Thursday, 15 December 2005

Misplaced Loyalty

Whether it's Chalabi or Mike Brown, Karl Rove or Tom DeLay, one of our President's calling cards is his loyalty to his chosen people far past the point where it might be reasonably expected. It's really a rather unusual political trait, and might be admirable in a sense, in a game where friends are often dropped like hot potatoes when the association might tar one's political future.

In an interview with Brit Hume of Fox News, Bush insists that his relationships with Cheney, Rove, and DeLay are as strong as ever. Our President:
[Cheney]'s got a nasty speculation about whether he's running the government or not running the government, whether I like him or don't like him.

The truth of the matter is, our relationship hasn't changed hardly at all. He's a very close advisor. I view him as a good friend. I had lunch with him today. We discussed a wide variety of topics.

And the good thing about Dick Cheney is when he discusses a topic with me and he gives me his advice, I never read about it in the newspaper the next day. And that's why our relationship is so close and his advice is so valued.

[On Rove]we're still as close as we've ever been. We've been through a lot. When I look back at the presidency and my time in politics, uh, no question Karl had a lot to do with me getting here. And I value his friendship. We're very close.

[On DeLay]Well, I like him. When he's over there, we get our votes through the House. [chuckles] We had a remarkable success of legislative victories. A remarkable string of legislative victories. We've cut the taxes and delivered strong economic growth and vitality. We've had an energy bill that began to put American on its way to independence.
But I really loved his attempt to spin the culture of corruption as a bipartisan problem:
I'm — you know, the Abramoff — I'm frankly, not all that familiar with a lot that's going on up there on Capitol Hill. But it seems like to me that he was an equal money dispenser, that he was giving money to people in both political parties. Yes, I mean, it's really important for all of us in public life to have the highest of ethics. So we can only trust the American people.
Thanks, George, for your trust. So will you trust me, this time?

Here's the LA Times article.

I personally have no doubt that but for the fact that so many Republicans are politically indebted to him, Tom DeLay would have been long since out of Congress, and very likely in jail by now.

What's not to get about his shenanigans? No doubt he follows the letter of the law more often than not, but the spirit of fair play or human decency is utterly absent in this man who had the gall to get all sanctimonious during the Terry Schaivo affair, while abetting sex slavery and sweatshop conditions in the Mariannas, coercing votes on the house floor with veiled threats, or killing popular bills in committee which otherwise would pass.
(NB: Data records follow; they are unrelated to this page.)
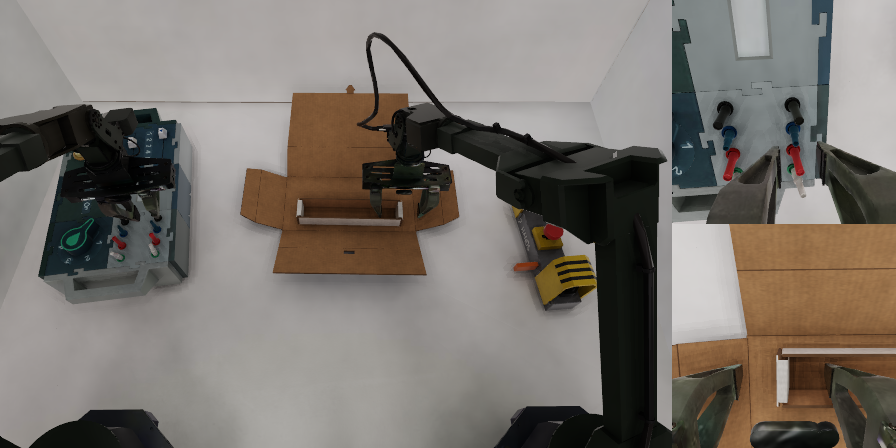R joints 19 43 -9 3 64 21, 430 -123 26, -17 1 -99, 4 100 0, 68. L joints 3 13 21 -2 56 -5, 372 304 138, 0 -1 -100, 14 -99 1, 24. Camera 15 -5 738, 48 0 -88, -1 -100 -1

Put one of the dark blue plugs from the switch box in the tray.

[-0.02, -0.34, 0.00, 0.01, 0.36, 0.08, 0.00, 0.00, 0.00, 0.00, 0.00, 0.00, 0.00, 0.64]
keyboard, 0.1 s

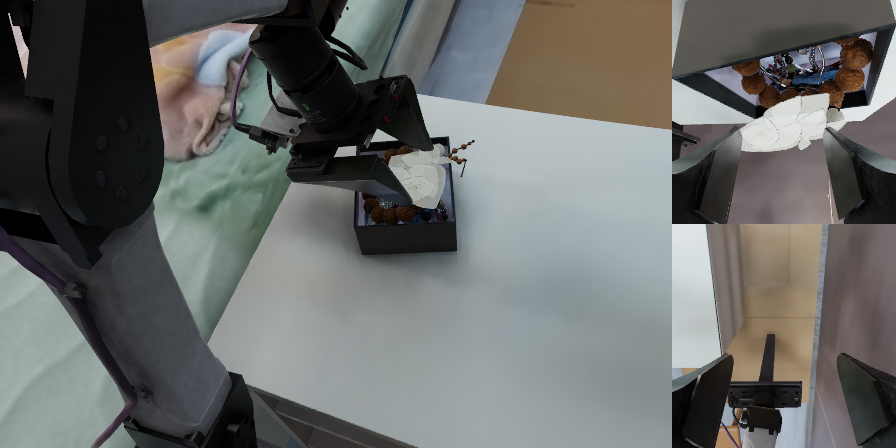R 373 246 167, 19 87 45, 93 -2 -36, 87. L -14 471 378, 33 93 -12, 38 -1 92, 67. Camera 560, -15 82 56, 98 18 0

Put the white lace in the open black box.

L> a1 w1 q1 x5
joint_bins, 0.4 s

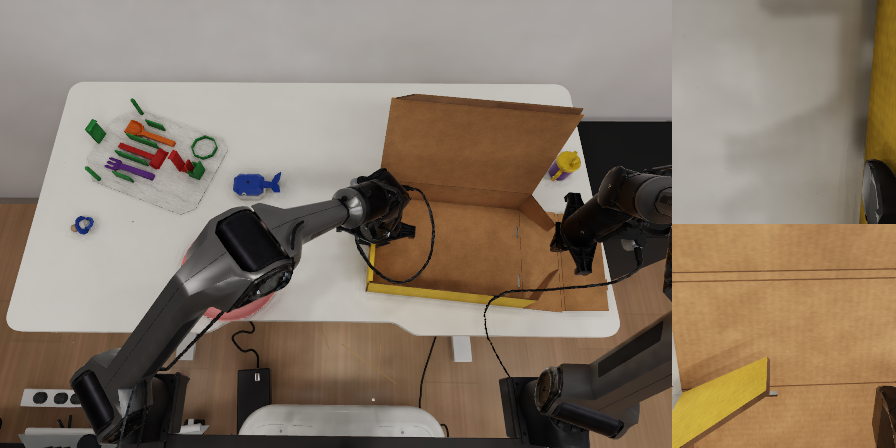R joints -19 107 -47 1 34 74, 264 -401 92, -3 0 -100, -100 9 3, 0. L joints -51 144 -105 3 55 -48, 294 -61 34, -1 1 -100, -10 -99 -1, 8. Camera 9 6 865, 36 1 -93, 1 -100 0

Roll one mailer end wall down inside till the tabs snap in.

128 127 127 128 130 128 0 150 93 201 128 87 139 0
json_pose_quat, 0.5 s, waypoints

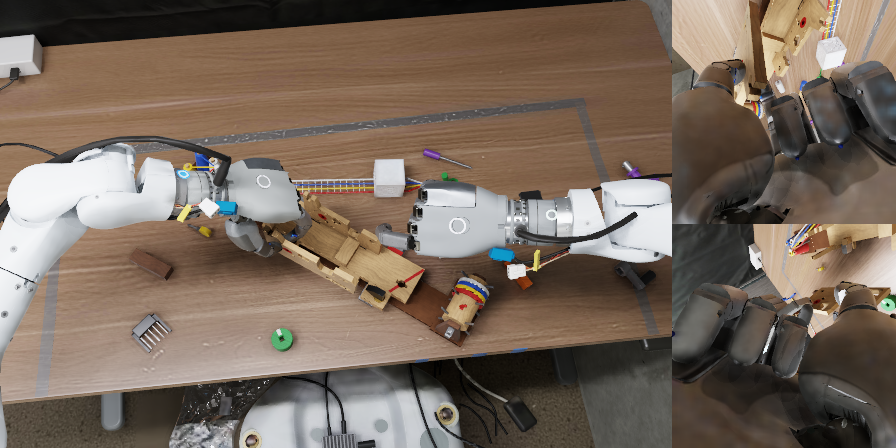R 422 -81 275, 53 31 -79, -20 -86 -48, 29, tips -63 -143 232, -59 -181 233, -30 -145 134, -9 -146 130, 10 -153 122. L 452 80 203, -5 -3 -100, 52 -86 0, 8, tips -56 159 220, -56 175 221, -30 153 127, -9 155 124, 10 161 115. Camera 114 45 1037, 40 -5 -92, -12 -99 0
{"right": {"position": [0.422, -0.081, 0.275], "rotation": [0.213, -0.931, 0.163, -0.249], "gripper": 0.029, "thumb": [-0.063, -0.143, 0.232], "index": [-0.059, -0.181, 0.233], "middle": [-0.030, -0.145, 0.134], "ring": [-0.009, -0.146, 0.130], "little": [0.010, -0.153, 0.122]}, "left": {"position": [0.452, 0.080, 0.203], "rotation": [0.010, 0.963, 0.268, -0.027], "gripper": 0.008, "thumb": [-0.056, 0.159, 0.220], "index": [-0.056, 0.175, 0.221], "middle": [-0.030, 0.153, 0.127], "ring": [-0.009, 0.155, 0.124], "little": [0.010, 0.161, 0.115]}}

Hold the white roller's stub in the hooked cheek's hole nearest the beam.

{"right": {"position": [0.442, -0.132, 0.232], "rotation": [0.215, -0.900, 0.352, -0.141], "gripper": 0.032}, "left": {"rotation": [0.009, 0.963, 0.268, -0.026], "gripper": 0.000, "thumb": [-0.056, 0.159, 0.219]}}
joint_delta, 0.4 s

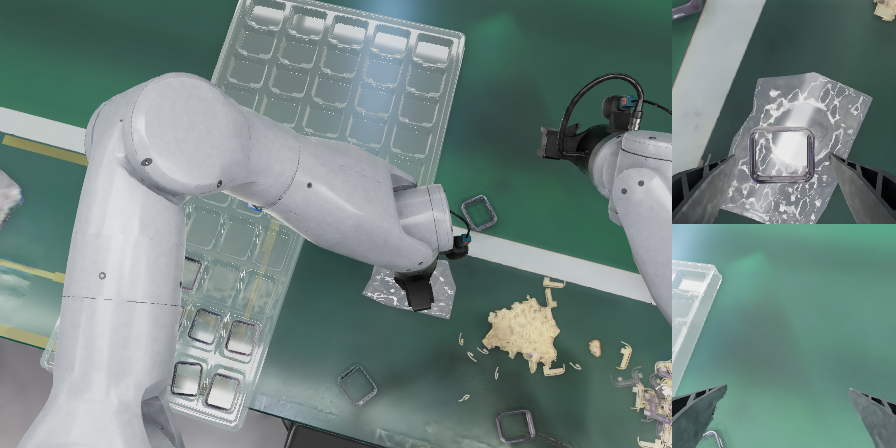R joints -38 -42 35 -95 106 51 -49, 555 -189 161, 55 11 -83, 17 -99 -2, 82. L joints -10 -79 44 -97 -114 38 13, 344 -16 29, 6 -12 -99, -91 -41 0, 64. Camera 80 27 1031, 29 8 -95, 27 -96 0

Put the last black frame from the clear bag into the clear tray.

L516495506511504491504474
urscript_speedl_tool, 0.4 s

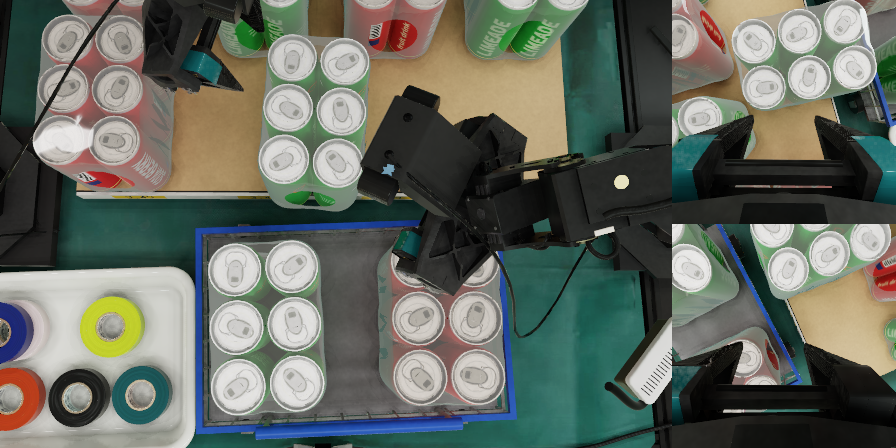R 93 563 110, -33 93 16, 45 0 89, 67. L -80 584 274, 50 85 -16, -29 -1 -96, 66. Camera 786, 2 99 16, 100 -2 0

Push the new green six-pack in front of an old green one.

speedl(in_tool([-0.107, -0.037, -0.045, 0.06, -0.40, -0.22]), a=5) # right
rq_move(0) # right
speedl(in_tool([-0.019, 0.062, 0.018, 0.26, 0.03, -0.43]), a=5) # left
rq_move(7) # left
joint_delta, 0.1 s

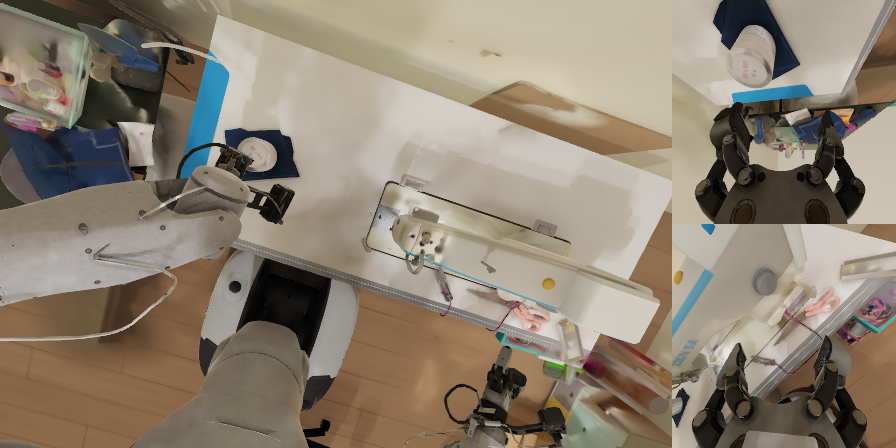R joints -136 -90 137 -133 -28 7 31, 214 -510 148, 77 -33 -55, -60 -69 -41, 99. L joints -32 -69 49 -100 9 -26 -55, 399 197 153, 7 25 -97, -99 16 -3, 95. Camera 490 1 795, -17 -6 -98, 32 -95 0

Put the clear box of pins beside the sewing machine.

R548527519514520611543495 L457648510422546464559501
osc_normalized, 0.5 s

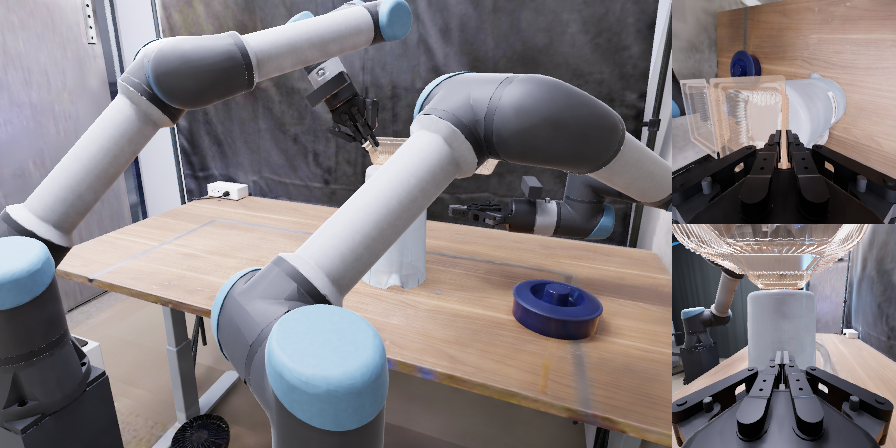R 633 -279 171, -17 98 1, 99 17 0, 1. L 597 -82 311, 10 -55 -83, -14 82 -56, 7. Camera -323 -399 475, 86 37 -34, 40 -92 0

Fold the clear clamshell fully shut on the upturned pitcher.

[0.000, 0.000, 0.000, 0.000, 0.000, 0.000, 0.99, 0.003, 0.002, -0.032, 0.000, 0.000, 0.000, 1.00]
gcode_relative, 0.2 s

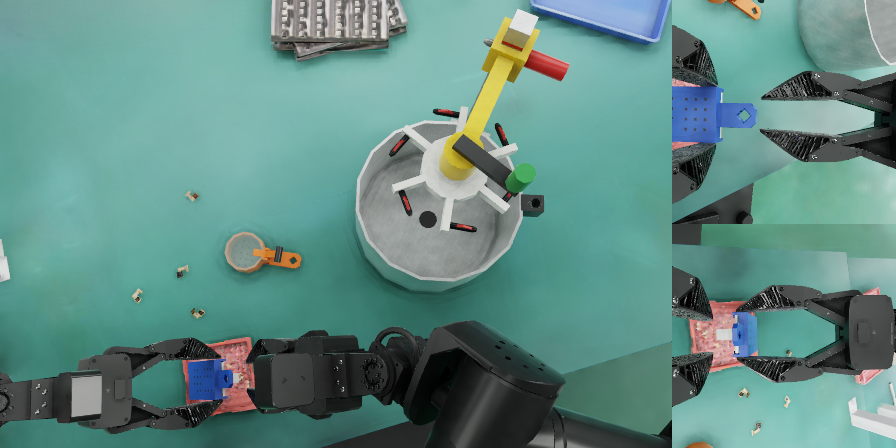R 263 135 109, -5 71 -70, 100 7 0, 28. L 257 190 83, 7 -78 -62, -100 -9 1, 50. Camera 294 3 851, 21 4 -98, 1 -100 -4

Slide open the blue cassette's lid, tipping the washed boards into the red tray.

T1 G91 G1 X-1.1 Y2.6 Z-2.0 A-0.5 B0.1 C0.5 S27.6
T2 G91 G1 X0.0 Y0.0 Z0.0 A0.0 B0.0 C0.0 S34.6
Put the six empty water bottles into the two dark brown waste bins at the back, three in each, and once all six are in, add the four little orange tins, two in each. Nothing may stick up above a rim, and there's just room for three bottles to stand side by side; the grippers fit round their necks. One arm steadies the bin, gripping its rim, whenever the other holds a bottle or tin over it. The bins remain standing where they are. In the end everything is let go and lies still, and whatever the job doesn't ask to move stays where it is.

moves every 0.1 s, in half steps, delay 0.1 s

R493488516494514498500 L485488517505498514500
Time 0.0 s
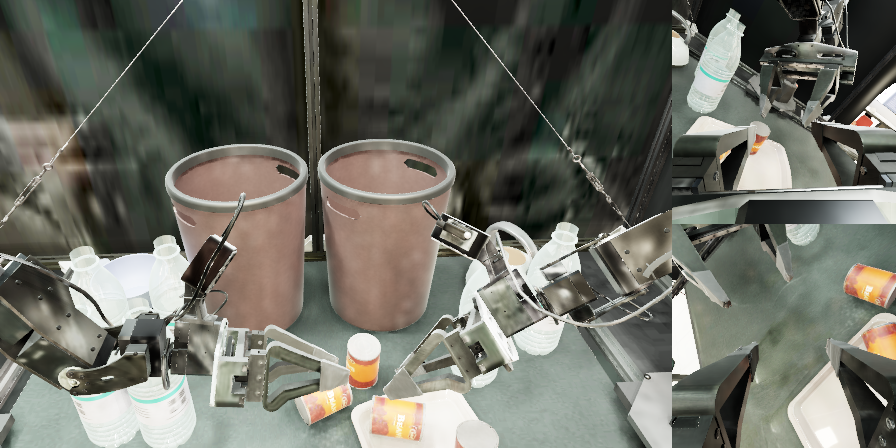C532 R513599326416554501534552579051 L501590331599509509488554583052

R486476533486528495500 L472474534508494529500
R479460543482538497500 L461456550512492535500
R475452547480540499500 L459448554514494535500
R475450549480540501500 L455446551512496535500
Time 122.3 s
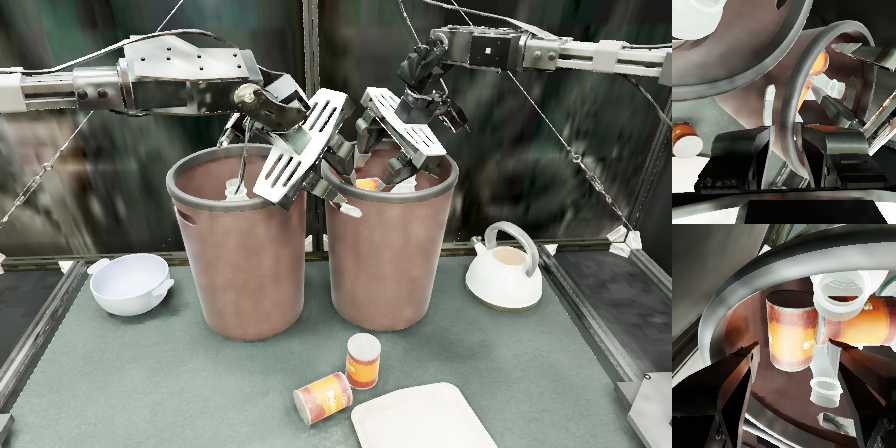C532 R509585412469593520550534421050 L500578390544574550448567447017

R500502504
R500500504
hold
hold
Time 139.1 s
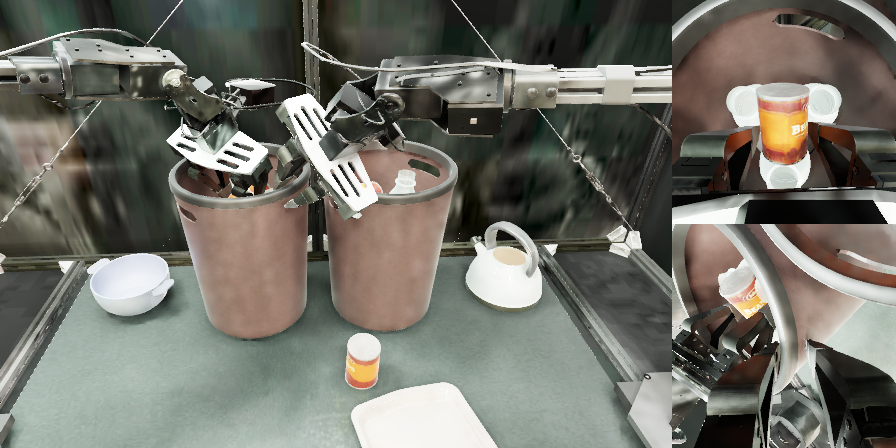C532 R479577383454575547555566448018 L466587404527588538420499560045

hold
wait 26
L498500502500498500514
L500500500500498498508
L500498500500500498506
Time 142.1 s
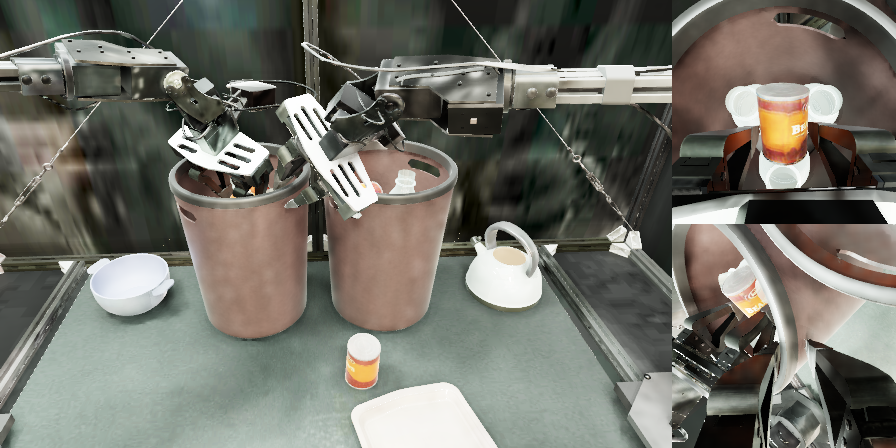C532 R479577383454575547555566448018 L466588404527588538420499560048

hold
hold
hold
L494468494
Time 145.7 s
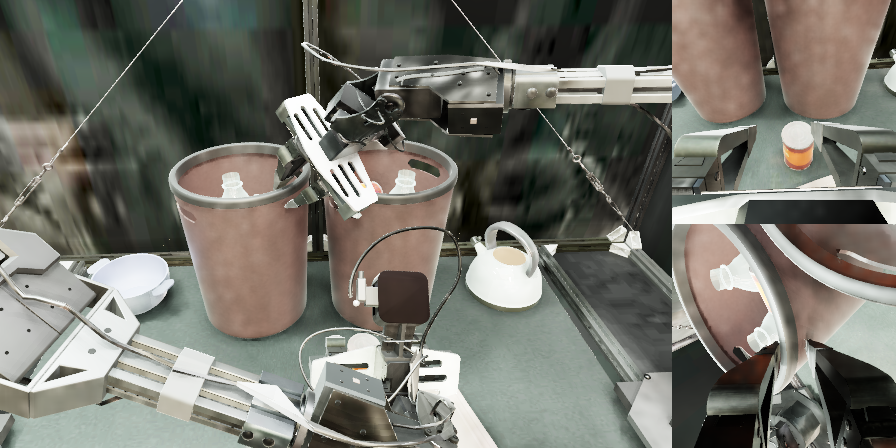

I've never voted for this man who wields so much power in this country, and am confident that an overwhelming margin would toss him out in a nationwide referendum, if we could have such a thing. But W likes him. Choice.


Larry Stevens said...

W said, "And the good thing about Dick Cheney is when he discusses a topic with me and he gives me his advice, I never read about it in the newspaper the next day."

That's because he doesn't read newspapers, right? Gee, he sure makes it sound like he does read newspapers in this quote. Could Dear Leader be - gasp - a LIAR?

-epm said...

Is loyalty to corruption supposed to be a virtue?

Loyalty is only a virtue when you're loyal to truth and decency in the face of lies and decadence. The other way around, what was once a virtue becomes a character flaw.